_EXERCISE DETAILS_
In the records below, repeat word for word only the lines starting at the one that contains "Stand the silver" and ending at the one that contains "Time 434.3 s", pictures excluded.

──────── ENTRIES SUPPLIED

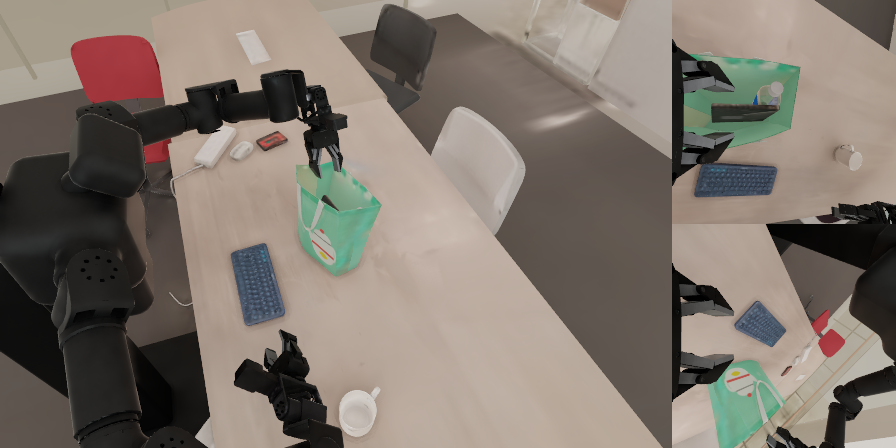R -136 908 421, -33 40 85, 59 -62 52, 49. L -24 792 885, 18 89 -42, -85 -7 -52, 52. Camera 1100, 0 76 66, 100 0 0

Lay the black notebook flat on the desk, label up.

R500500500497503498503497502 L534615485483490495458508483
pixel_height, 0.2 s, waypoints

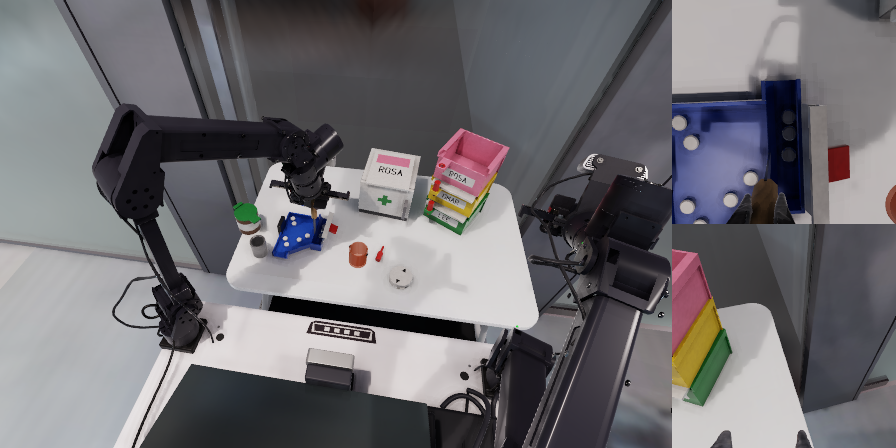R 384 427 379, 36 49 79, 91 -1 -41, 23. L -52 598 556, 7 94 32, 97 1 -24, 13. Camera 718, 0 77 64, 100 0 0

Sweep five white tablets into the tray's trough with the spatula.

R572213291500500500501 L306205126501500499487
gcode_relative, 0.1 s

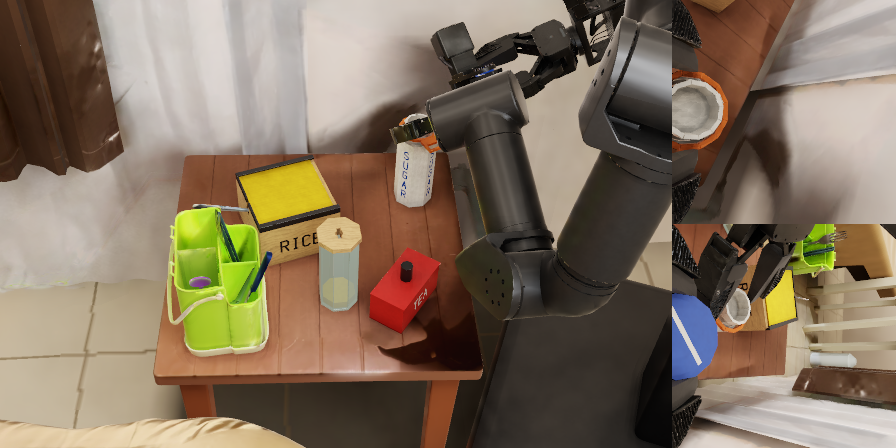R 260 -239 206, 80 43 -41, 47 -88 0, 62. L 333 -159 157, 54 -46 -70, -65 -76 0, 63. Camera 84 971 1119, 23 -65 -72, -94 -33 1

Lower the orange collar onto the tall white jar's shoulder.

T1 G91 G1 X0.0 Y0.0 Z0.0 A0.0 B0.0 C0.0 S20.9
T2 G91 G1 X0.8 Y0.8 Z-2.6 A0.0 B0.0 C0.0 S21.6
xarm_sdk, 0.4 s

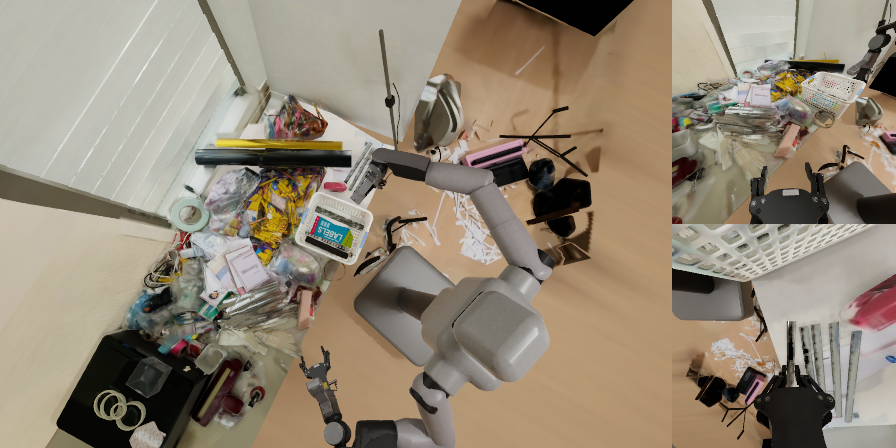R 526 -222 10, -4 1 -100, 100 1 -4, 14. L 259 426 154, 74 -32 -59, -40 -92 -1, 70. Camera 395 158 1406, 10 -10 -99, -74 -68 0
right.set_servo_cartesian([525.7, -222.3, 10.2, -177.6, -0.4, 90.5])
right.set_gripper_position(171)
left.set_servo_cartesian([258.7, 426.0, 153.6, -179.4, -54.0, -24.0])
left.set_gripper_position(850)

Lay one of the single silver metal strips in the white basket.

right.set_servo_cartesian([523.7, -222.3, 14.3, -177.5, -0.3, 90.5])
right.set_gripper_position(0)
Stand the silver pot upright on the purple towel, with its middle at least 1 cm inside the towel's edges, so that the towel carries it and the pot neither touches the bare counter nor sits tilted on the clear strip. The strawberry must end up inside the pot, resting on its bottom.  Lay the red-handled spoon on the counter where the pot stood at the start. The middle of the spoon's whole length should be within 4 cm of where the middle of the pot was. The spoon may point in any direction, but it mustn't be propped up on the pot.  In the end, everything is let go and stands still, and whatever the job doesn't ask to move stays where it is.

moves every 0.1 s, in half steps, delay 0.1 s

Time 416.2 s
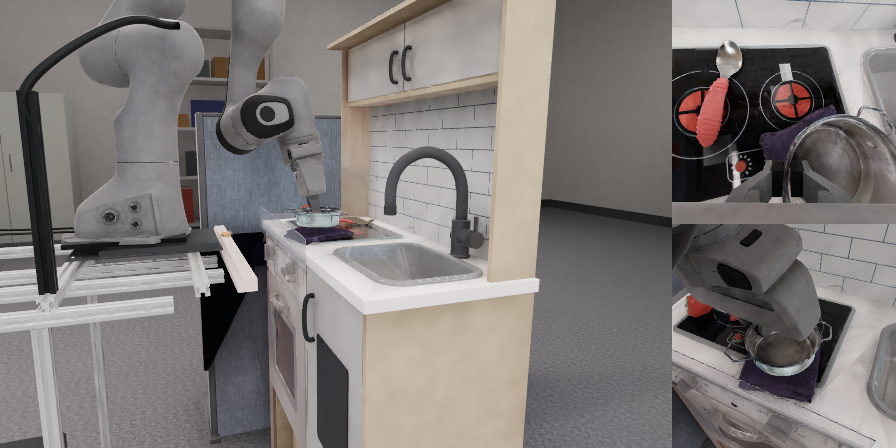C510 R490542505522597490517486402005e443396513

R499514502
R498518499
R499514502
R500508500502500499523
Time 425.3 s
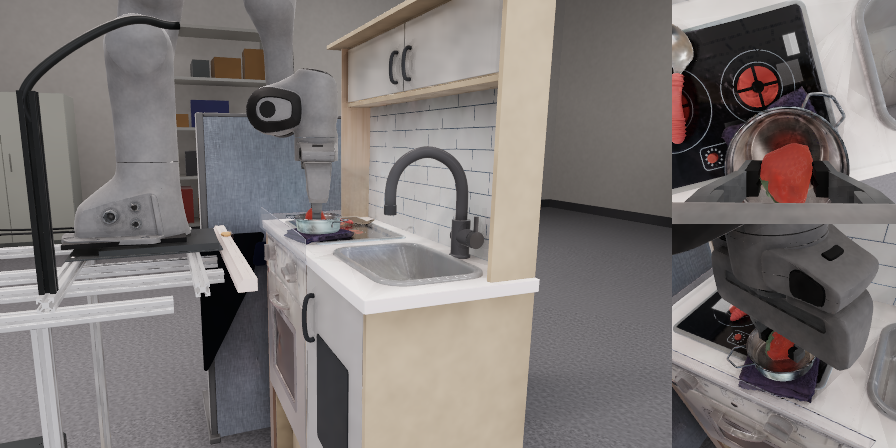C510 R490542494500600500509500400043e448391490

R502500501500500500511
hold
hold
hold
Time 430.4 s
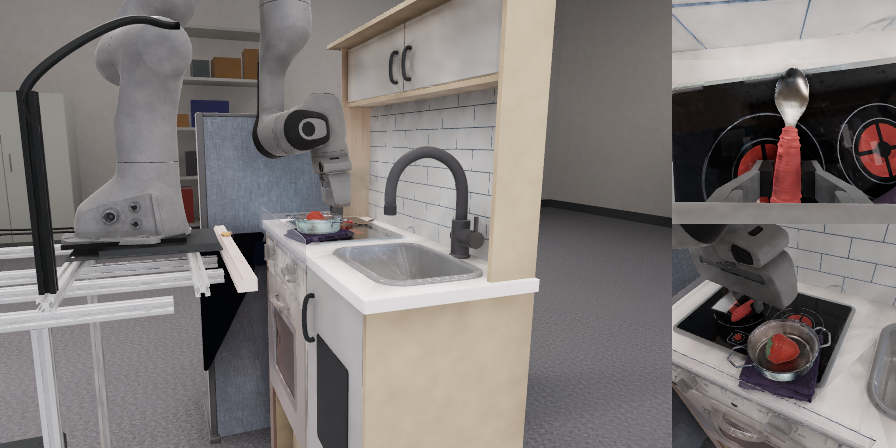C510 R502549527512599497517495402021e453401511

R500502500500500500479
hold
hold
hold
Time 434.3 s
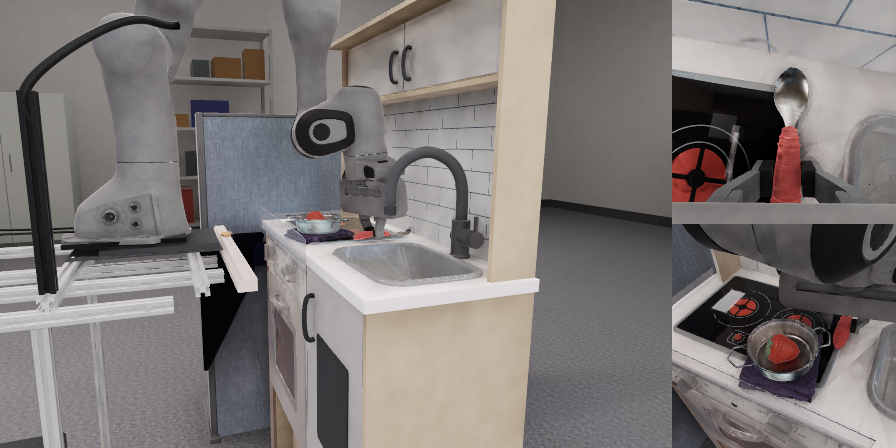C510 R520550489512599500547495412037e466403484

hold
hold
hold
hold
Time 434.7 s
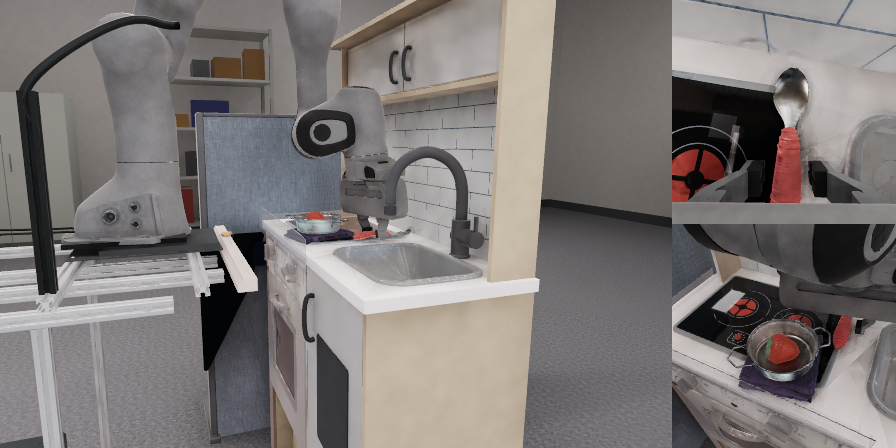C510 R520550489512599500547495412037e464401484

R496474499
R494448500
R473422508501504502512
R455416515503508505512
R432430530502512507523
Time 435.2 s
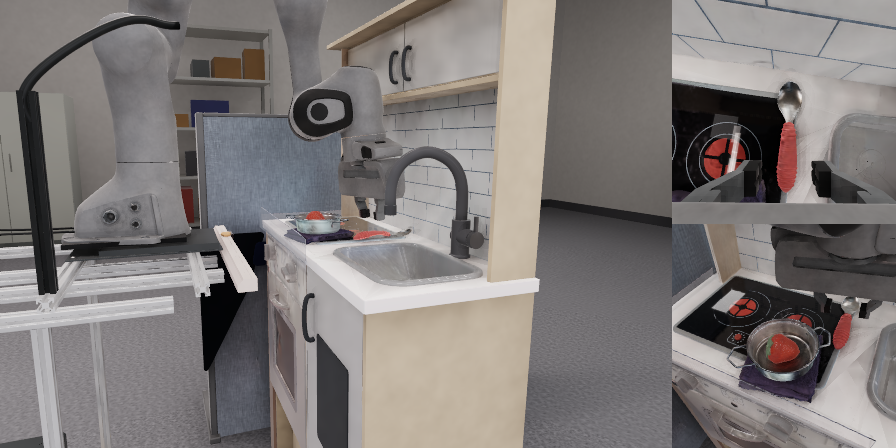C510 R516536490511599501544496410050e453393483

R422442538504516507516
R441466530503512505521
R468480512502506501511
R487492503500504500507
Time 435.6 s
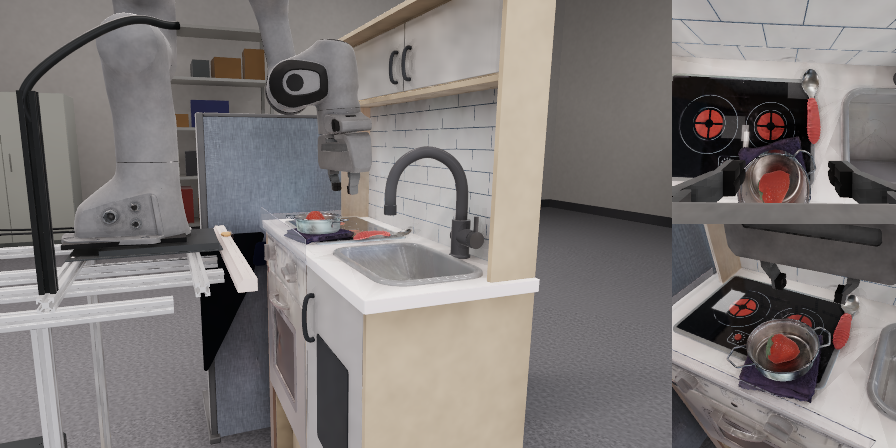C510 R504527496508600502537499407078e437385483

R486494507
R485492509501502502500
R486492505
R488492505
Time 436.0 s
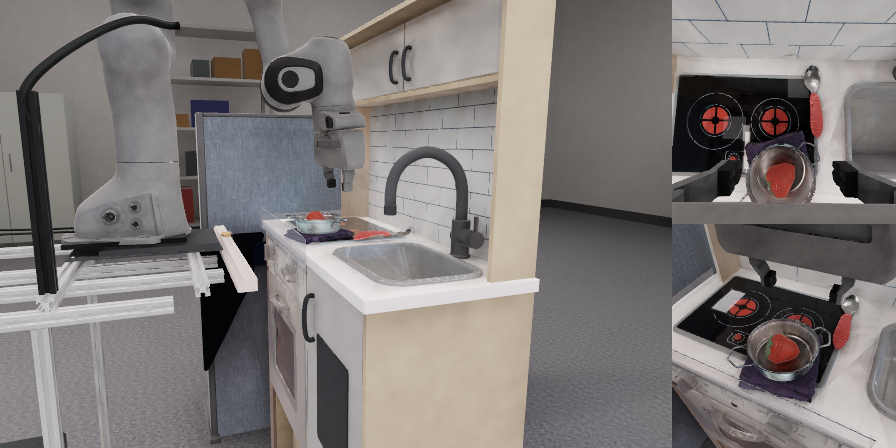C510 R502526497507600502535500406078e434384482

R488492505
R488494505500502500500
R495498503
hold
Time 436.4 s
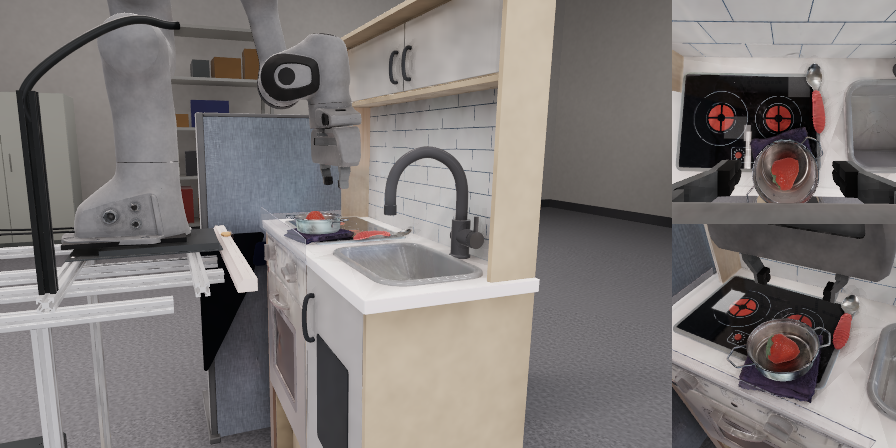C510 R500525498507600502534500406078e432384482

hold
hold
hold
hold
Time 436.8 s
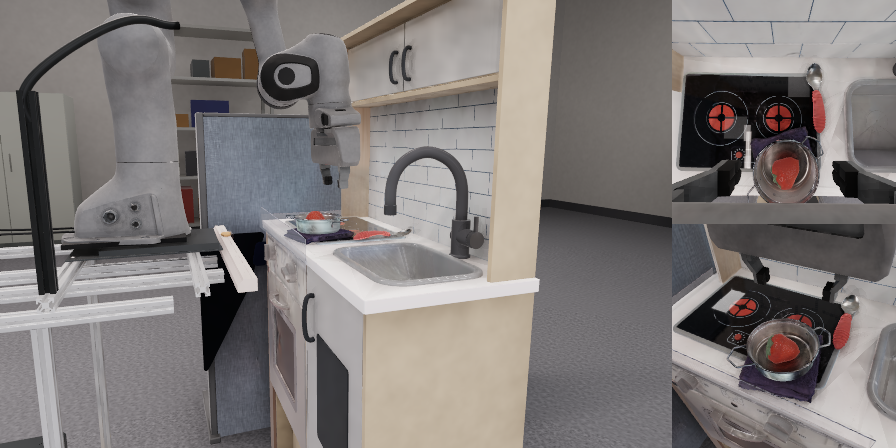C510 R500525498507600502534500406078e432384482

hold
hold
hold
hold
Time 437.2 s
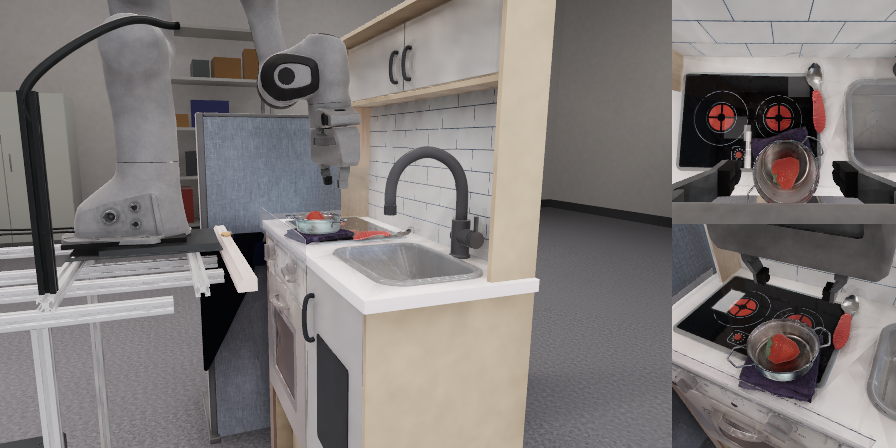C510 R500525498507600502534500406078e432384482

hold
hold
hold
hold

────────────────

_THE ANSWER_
Stand the silver pot upright on the purple towel, with its middle at least 1 cm inside the towel's edges, so that the towel carries it and the pot neither touches the bare counter nor sits tilted on the clear strip. The strawberry must end up inside the pot, resting on its bottom.  Lay the red-handled spoon on the counter where the pot stood at the start. The middle of the spoon's whole length should be within 4 cm of where the middle of the pot was. The spoon may point in any direction, but it mustn't be propped up on the pot.  In the end, everything is let go and stands still, and whatever the job doesn't ask to move stays where it is.

moves every 0.1 s, in half steps, delay 0.1 s

Time 416.2 s
C510 R490542505522597490517486402005e443396513

R499514502
R498518499
R499514502
R500508500502500499523
Time 425.3 s
C510 R490542494500600500509500400043e448391490

R502500501500500500511
hold
hold
hold
Time 430.4 s
C510 R502549527512599497517495402021e453401511

R500502500500500500479
hold
hold
hold
Time 434.3 s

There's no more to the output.